- Born: Cara Aisling Augustenborg April 12, 1978 (age 48) Germany
- Other name: 'The Verdant Yank'
- Citizenship: United States Ireland
- Education: University of California, Los Angeles
- Known for: Founded Impact Research Management
- Spouse: Mark Hughes ​(divorced)​
- Scientific career
- Fields: Environmental science
- Workplaces: University College Dublin
- Thesis: Nitrogen recycling for the sustainability of Irish agriculture (2007)
- Doctoral advisor: Irwin Suffet
- Website: www.caraaugustenborg.com

= Cara Augustenborg =

Irish and American environmental scientist

Cara Aisling Augustenborg (born 1978) is an American and Irish environmental scientist, media pundit, assistant professor at University College Dublin and a member of Ireland's Climate Change Advisory Council and President Michael D. Higgins' Council of State.

==Early life and education==
Augustenborg was born in 1978 in Germany where her father, who has Danish ancestry, was stationed as a United States Air Force fighter pilot; her mother is from County Kerry, Ireland. In her childhood she lived in Pennsylvania, Saudi Arabia and New Orleans before the family settled near the Hanford Site, a nuclear power plant in Washington state, United States, where she attended high school. She has a BSc in biochemistry from the University of Washington and an MSc in Environmental Health Sciences and Ph.D. in Environmental Science and Engineering from University of California, Los Angeles. Her 2007 dissertation was titled Nitrogen recycling for the sustainability of Irish agriculture. Irwin Suffet was her committee chair.

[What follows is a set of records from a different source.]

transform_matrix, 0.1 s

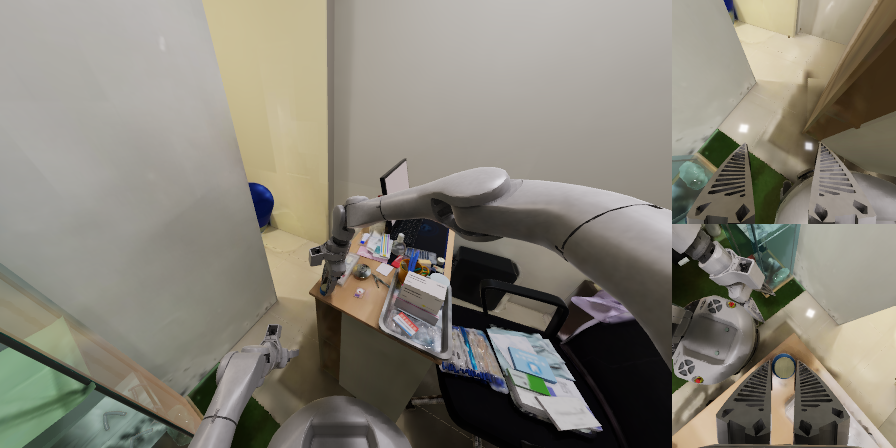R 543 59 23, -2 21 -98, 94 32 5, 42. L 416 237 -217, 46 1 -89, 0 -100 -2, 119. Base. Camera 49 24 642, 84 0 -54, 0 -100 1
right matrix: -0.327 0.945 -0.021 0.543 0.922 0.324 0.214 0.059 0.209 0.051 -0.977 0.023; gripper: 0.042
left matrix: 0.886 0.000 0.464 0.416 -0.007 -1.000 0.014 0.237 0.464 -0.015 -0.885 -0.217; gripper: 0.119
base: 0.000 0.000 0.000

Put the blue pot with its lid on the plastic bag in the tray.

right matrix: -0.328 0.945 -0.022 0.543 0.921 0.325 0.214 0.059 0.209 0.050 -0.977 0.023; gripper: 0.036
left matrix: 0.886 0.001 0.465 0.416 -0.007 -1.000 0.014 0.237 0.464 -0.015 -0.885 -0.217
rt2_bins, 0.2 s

She moved to Ireland in 2003 with a Fulbright Scholarship to do research at Teagasc in County Wexford, and in 2007 moved to do post-doctoral research at Trinity College Dublin's School of Business and University College Dublin's School of Agriculture. She has both Irish and American citizenship.

==Career==

Since 2011 Augustenborg has led her own consultancy company, Impact Research Management, based in Bray.

In 2014, Augustenborg was an unsuccessful candidate for the Green Party in Irish local elections.

Augustenborg was chair of Friends of the Earth Europe from 2015 to 2019, and of Friends of the Earth Ireland from 2015 to 2017.

Augustenborg is an assistant professor in landscape studies and environmental policy in the school of architecture, planning and environmental policy at University College Dublin, appointed in 2021.

In 2019, she was appointed by Michael D. Higgins as one of the seven presidential nominees on the Irish Council of State, a body which advises the president. In 2021 she was appointed by Eamon Ryan to the Climate Change Advisory Council.

She writes a blog as "The Verdant Yank", which was awarded "Best Irish Current Affairs and Politics blog" in the 2016 Littlewoods Ireland Blog Awards. She hosts a weekly podcast "Down To Earth" on Newstalk.

She was named as "Woman of Influence" in the 2020 Irish Women's Awards.

==Personal life==
Augustenborg was married to Irishman Mark Hughes but the marriage ended in 2016. She lives in Bray, County Wicklow, and has one child. She has said that "If I could change one thing in our society, I would take over the airwaves for a week of non- stop climate content." and that the best advice ever given to her was "Good enough is good enough".